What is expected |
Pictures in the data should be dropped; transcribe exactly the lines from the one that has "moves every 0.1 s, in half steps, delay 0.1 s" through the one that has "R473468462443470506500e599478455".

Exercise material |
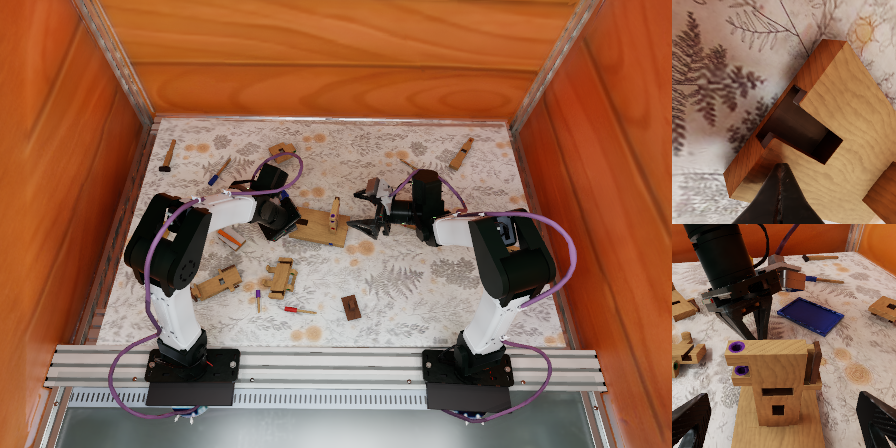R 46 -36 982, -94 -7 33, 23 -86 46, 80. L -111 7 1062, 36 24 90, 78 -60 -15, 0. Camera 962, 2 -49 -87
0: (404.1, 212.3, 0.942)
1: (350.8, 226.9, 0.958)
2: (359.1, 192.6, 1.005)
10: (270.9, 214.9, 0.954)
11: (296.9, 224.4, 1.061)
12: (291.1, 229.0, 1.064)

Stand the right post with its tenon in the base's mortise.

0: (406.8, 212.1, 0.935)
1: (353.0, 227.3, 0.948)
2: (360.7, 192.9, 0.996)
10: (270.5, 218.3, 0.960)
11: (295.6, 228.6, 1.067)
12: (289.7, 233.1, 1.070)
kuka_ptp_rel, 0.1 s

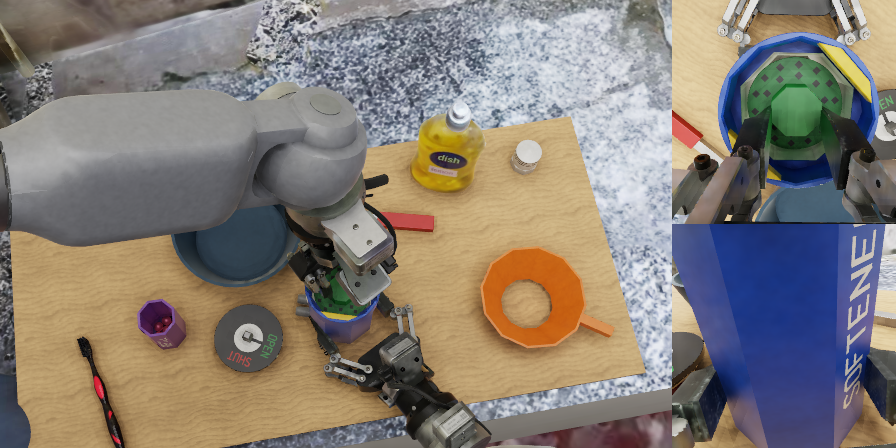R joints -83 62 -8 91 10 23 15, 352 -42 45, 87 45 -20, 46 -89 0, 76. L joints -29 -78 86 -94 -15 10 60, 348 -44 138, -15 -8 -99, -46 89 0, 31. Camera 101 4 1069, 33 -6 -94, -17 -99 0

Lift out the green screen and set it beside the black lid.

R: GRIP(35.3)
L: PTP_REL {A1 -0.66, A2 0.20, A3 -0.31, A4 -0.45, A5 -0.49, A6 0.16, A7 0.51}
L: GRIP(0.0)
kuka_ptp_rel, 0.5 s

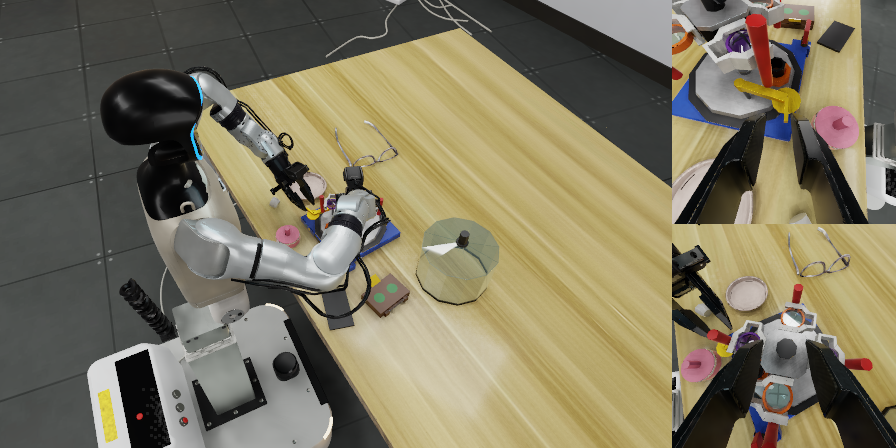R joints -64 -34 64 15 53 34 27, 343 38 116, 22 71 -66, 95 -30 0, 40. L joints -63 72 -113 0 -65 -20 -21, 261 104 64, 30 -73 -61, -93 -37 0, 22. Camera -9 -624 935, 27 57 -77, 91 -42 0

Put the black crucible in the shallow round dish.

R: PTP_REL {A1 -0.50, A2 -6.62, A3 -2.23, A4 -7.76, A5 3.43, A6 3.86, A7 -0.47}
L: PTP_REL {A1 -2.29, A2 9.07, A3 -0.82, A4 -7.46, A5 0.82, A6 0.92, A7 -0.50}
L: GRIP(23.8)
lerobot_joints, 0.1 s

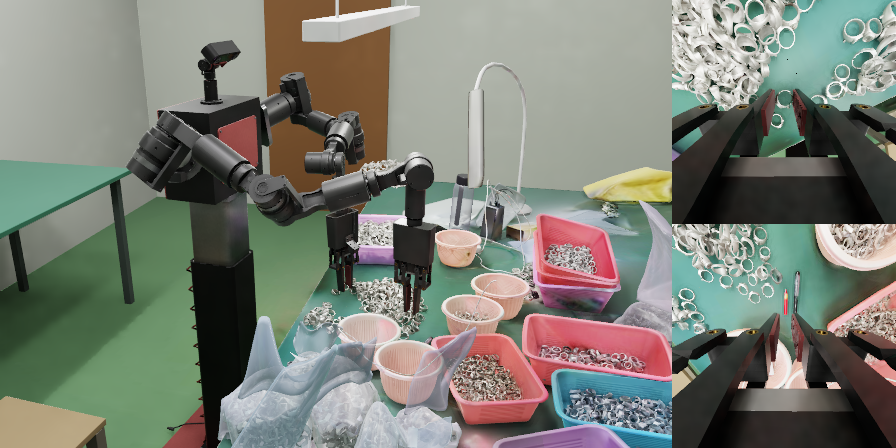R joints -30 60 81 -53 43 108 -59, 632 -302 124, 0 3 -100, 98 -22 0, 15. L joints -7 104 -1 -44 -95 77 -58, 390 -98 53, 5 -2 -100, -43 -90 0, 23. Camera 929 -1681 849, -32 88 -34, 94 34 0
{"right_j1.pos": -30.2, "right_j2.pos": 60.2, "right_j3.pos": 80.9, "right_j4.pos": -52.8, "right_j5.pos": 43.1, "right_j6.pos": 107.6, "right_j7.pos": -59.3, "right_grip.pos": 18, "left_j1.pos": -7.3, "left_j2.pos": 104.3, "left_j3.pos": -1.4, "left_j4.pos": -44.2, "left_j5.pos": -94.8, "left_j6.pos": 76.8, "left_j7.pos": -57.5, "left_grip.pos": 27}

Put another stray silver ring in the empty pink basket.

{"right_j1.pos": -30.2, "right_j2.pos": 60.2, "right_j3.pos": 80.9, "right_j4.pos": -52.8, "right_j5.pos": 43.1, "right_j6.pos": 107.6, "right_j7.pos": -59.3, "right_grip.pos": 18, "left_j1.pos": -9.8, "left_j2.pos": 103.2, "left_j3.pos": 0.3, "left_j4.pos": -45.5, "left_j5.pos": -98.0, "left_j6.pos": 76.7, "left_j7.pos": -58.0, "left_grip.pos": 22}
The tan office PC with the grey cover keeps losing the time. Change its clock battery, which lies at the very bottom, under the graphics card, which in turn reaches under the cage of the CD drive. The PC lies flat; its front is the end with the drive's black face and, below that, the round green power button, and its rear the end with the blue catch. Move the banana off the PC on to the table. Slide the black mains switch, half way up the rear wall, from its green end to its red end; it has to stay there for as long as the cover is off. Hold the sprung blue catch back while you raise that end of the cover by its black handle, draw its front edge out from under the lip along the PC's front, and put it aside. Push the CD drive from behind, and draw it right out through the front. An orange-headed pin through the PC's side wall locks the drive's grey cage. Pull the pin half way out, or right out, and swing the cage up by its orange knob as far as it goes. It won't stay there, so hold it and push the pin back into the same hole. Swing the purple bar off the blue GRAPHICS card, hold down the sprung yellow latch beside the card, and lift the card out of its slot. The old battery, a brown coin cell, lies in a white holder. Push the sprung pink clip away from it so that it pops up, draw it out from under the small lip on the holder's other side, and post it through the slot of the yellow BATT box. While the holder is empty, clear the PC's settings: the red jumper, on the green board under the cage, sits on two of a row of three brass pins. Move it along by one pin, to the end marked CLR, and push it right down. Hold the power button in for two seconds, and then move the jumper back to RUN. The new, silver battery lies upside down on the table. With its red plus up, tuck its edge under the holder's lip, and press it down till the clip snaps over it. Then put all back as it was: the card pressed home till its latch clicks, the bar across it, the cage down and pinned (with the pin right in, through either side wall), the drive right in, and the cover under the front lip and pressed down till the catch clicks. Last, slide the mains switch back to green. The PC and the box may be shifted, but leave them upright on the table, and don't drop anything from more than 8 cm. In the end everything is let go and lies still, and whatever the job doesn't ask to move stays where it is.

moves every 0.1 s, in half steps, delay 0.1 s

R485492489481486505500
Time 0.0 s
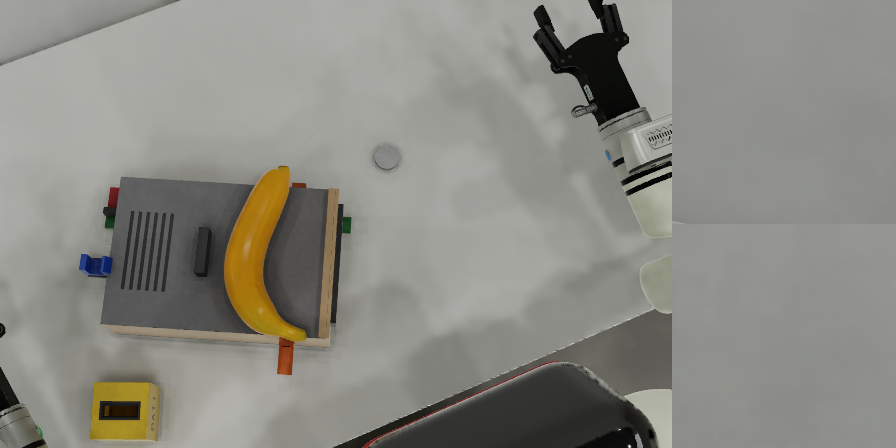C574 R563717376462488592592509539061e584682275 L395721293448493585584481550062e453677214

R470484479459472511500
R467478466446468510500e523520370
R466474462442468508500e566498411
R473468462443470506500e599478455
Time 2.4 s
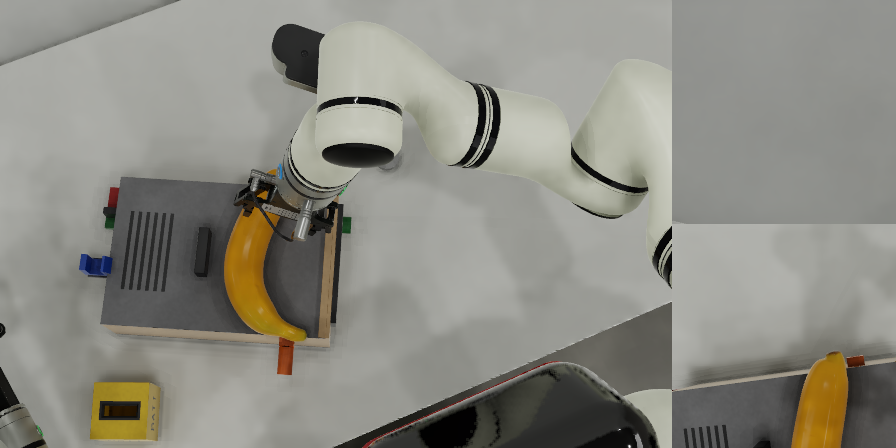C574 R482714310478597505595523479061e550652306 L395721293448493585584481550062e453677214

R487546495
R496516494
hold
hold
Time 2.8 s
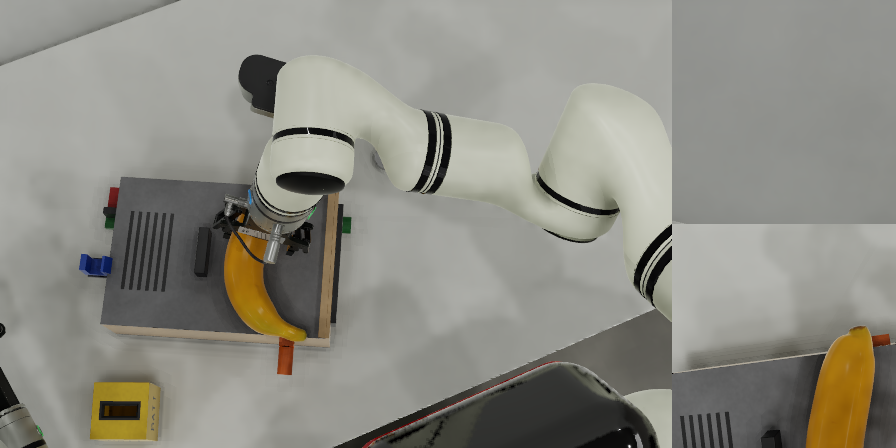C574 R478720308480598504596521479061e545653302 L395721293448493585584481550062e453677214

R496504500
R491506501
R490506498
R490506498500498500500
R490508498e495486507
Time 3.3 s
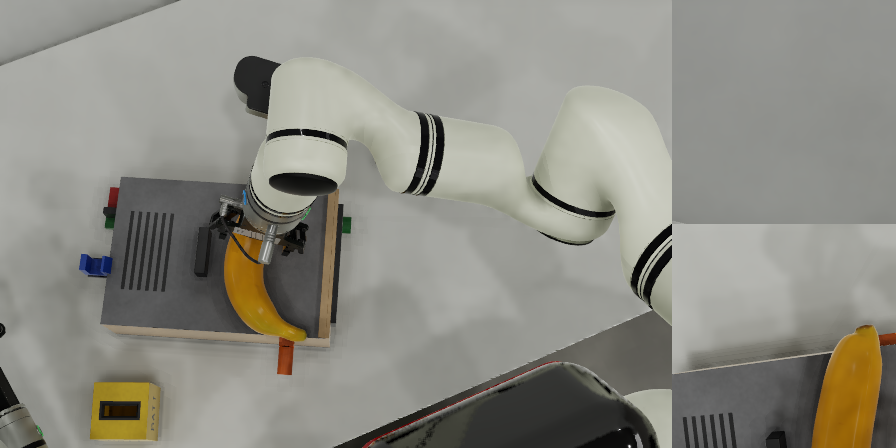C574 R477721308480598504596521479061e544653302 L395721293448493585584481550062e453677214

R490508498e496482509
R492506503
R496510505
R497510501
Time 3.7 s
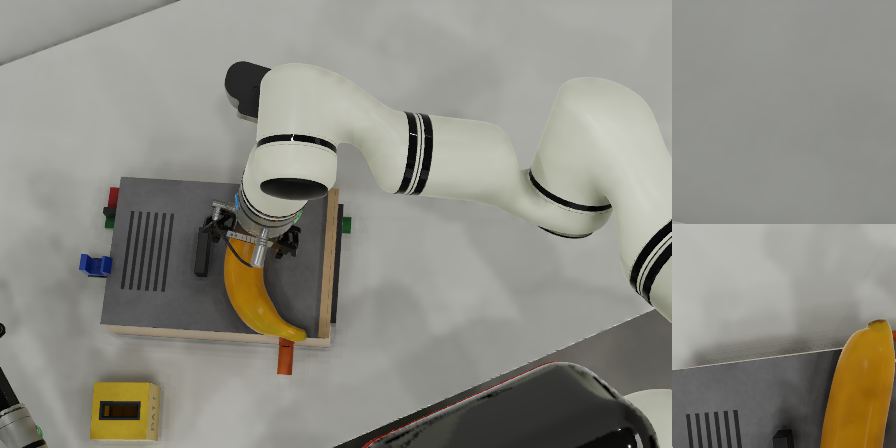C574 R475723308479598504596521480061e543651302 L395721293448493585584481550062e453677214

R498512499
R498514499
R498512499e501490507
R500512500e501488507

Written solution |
moves every 0.1 s, in half steps, delay 0.1 s

R485492489481486505500
Time 0.0 s
C574 R563717376462488592592509539061e584682275 L395721293448493585584481550062e453677214

R470484479459472511500
R467478466446468510500e523520370
R466474462442468508500e566498411
R473468462443470506500e599478455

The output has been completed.